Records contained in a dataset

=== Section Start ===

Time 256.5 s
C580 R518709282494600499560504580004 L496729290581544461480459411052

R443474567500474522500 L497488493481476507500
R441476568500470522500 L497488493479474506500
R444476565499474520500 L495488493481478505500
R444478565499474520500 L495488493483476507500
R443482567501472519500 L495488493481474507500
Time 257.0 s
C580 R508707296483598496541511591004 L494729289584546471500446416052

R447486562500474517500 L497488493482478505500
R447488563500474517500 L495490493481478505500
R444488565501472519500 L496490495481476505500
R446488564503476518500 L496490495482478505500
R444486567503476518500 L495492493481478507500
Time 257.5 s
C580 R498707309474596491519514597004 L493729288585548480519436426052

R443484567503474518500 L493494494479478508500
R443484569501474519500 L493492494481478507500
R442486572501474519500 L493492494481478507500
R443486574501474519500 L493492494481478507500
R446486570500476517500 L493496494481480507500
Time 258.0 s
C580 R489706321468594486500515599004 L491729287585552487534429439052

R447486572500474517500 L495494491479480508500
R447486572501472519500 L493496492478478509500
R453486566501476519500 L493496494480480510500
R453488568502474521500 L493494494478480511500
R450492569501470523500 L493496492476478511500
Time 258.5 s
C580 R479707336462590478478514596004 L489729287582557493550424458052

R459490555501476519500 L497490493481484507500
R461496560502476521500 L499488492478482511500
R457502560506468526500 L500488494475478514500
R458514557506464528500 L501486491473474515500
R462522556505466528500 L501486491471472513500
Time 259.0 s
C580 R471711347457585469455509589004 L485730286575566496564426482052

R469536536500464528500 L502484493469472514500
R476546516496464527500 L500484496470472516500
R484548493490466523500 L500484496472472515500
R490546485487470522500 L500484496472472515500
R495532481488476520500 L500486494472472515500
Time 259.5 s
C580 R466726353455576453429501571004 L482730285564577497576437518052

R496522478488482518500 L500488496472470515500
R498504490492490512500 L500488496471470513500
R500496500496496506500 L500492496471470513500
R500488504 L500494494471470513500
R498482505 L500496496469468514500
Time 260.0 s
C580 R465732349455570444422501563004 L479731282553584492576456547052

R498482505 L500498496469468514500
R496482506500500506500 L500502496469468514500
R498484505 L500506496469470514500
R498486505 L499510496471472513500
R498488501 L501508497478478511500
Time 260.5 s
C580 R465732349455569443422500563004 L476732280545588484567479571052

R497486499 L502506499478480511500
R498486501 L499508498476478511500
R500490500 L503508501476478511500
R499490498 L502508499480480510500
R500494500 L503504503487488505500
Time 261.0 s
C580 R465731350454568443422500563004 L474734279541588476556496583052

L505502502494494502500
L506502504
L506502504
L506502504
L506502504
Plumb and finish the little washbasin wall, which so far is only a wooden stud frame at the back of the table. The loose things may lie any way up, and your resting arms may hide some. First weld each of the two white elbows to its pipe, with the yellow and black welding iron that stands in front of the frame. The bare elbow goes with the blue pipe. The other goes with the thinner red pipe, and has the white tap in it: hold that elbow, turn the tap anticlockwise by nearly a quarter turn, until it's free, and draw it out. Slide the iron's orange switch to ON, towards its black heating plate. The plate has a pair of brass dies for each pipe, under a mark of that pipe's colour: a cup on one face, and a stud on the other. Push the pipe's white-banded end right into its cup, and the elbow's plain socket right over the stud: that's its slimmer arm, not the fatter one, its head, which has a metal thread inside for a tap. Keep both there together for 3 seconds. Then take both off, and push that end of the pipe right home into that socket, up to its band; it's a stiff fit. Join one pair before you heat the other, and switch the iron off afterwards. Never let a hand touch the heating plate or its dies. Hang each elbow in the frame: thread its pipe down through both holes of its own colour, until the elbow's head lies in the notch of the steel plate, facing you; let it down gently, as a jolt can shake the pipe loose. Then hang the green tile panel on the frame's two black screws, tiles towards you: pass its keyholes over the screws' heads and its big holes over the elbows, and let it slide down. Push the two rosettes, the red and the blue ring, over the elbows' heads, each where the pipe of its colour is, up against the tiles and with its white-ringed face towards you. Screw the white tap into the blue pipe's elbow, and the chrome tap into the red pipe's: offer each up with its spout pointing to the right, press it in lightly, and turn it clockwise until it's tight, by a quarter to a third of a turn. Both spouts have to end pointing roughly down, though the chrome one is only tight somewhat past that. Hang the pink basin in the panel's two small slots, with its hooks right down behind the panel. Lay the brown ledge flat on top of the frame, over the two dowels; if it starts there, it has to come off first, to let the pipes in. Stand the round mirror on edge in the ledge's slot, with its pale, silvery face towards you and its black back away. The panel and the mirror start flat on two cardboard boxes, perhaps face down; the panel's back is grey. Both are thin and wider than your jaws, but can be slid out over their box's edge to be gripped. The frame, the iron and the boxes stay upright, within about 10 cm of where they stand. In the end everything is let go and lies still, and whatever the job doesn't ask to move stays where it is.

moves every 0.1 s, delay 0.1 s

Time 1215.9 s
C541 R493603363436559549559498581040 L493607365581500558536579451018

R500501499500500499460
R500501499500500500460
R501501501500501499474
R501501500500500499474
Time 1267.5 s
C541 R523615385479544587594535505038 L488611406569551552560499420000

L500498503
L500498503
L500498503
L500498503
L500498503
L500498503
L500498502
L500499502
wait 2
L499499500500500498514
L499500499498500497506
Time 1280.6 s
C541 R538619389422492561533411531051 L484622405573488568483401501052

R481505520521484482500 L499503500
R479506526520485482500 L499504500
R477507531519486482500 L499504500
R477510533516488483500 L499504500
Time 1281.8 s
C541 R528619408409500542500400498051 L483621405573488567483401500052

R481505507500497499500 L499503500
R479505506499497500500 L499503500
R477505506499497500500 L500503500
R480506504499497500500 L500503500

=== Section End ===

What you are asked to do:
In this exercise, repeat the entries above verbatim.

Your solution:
Time 256.5 s
C580 R518709282494600499560504580004 L496729290581544461480459411052

R443474567500474522500 L497488493481476507500
R441476568500470522500 L497488493479474506500
R444476565499474520500 L495488493481478505500
R444478565499474520500 L495488493483476507500
R443482567501472519500 L495488493481474507500
Time 257.0 s
C580 R508707296483598496541511591004 L494729289584546471500446416052

R447486562500474517500 L497488493482478505500
R447488563500474517500 L495490493481478505500
R444488565501472519500 L496490495481476505500
R446488564503476518500 L496490495482478505500
R444486567503476518500 L495492493481478507500
Time 257.5 s
C580 R498707309474596491519514597004 L493729288585548480519436426052

R443484567503474518500 L493494494479478508500
R443484569501474519500 L493492494481478507500
R442486572501474519500 L493492494481478507500
R443486574501474519500 L493492494481478507500
R446486570500476517500 L493496494481480507500
Time 258.0 s
C580 R489706321468594486500515599004 L491729287585552487534429439052

R447486572500474517500 L495494491479480508500
R447486572501472519500 L493496492478478509500
R453486566501476519500 L493496494480480510500
R453488568502474521500 L493494494478480511500
R450492569501470523500 L493496492476478511500
Time 258.5 s
C580 R479707336462590478478514596004 L489729287582557493550424458052

R459490555501476519500 L497490493481484507500
R461496560502476521500 L499488492478482511500
R457502560506468526500 L500488494475478514500
R458514557506464528500 L501486491473474515500
R462522556505466528500 L501486491471472513500
Time 259.0 s
C580 R471711347457585469455509589004 L485730286575566496564426482052

R469536536500464528500 L502484493469472514500
R476546516496464527500 L500484496470472516500
R484548493490466523500 L500484496472472515500
R490546485487470522500 L500484496472472515500
R495532481488476520500 L500486494472472515500
Time 259.5 s
C580 R466726353455576453429501571004 L482730285564577497576437518052

R496522478488482518500 L500488496472470515500
R498504490492490512500 L500488496471470513500
R500496500496496506500 L500492496471470513500
R500488504 L500494494471470513500
R498482505 L500496496469468514500
Time 260.0 s
C580 R465732349455570444422501563004 L479731282553584492576456547052

R498482505 L500498496469468514500
R496482506500500506500 L500502496469468514500
R498484505 L500506496469470514500
R498486505 L499510496471472513500
R498488501 L501508497478478511500
Time 260.5 s
C580 R465732349455569443422500563004 L476732280545588484567479571052

R497486499 L502506499478480511500
R498486501 L499508498476478511500
R500490500 L503508501476478511500
R499490498 L502508499480480510500
R500494500 L503504503487488505500
Time 261.0 s
C580 R465731350454568443422500563004 L474734279541588476556496583052

L505502502494494502500
L506502504
L506502504
L506502504
L506502504
Plumb and finish the little washbasin wall, which so far is only a wooden stud frame at the back of the table. The loose things may lie any way up, and your resting arms may hide some. First weld each of the two white elbows to its pipe, with the yellow and black welding iron that stands in front of the frame. The bare elbow goes with the blue pipe. The other goes with the thinner red pipe, and has the white tap in it: hold that elbow, turn the tap anticlockwise by nearly a quarter turn, until it's free, and draw it out. Slide the iron's orange switch to ON, towards its black heating plate. The plate has a pair of brass dies for each pipe, under a mark of that pipe's colour: a cup on one face, and a stud on the other. Push the pipe's white-banded end right into its cup, and the elbow's plain socket right over the stud: that's its slimmer arm, not the fatter one, its head, which has a metal thread inside for a tap. Keep both there together for 3 seconds. Then take both off, and push that end of the pipe right home into that socket, up to its band; it's a stiff fit. Join one pair before you heat the other, and switch the iron off afterwards. Never let a hand touch the heating plate or its dies. Hang each elbow in the frame: thread its pipe down through both holes of its own colour, until the elbow's head lies in the notch of the steel plate, facing you; let it down gently, as a jolt can shake the pipe loose. Then hang the green tile panel on the frame's two black screws, tiles towards you: pass its keyholes over the screws' heads and its big holes over the elbows, and let it slide down. Push the two rosettes, the red and the blue ring, over the elbows' heads, each where the pipe of its colour is, up against the tiles and with its white-ringed face towards you. Screw the white tap into the blue pipe's elbow, and the chrome tap into the red pipe's: offer each up with its spout pointing to the right, press it in lightly, and turn it clockwise until it's tight, by a quarter to a third of a turn. Both spouts have to end pointing roughly down, though the chrome one is only tight somewhat past that. Hang the pink basin in the panel's two small slots, with its hooks right down behind the panel. Lay the brown ledge flat on top of the frame, over the two dowels; if it starts there, it has to come off first, to let the pipes in. Stand the round mirror on edge in the ledge's slot, with its pale, silvery face towards you and its black back away. The panel and the mirror start flat on two cardboard boxes, perhaps face down; the panel's back is grey. Both are thin and wider than your jaws, but can be slid out over their box's edge to be gripped. The frame, the iron and the boxes stay upright, within about 10 cm of where they stand. In the end everything is let go and lies still, and whatever the job doesn't ask to move stays where it is.

moves every 0.1 s, delay 0.1 s

Time 1215.9 s
C541 R493603363436559549559498581040 L493607365581500558536579451018

R500501499500500499460
R500501499500500500460
R501501501500501499474
R501501500500500499474
Time 1267.5 s
C541 R523615385479544587594535505038 L488611406569551552560499420000

L500498503
L500498503
L500498503
L500498503
L500498503
L500498503
L500498502
L500499502
wait 2
L499499500500500498514
L499500499498500497506
Time 1280.6 s
C541 R538619389422492561533411531051 L484622405573488568483401501052

R481505520521484482500 L499503500
R479506526520485482500 L499504500
R477507531519486482500 L499504500
R477510533516488483500 L499504500
Time 1281.8 s
C541 R528619408409500542500400498051 L483621405573488567483401500052

R481505507500497499500 L499503500
R479505506499497500500 L499503500
R477505506499497500500 L500503500
R480506504499497500500 L500503500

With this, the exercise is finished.